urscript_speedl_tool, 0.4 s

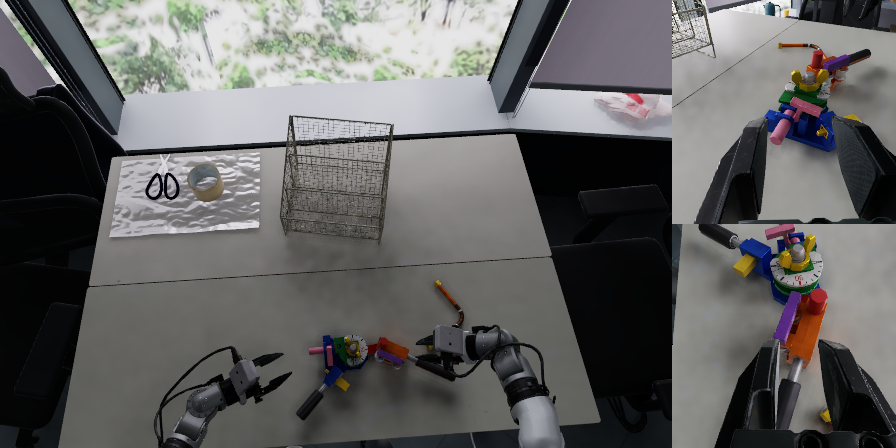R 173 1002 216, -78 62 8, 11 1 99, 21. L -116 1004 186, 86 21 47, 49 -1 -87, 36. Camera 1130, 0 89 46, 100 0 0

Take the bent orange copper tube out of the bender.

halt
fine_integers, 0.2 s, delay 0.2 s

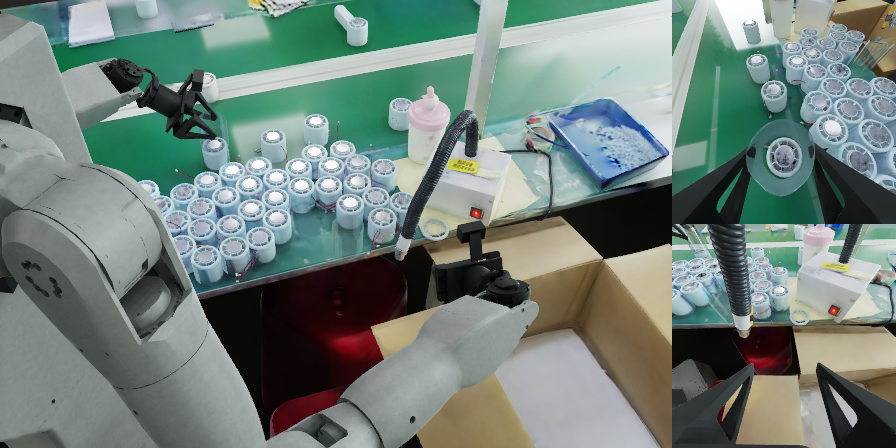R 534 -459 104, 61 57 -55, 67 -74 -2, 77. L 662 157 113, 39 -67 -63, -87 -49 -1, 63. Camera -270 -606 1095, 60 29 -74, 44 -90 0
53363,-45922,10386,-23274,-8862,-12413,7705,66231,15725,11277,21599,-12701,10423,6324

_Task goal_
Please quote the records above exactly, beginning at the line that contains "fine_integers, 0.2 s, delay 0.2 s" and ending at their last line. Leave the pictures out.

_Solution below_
fine_integers, 0.2 s, delay 0.2 s

R 534 -459 104, 61 57 -55, 67 -74 -2, 77. L 662 157 113, 39 -67 -63, -87 -49 -1, 63. Camera -270 -606 1095, 60 29 -74, 44 -90 0
53363,-45922,10386,-23274,-8862,-12413,7705,66231,15725,11277,21599,-12701,10423,6324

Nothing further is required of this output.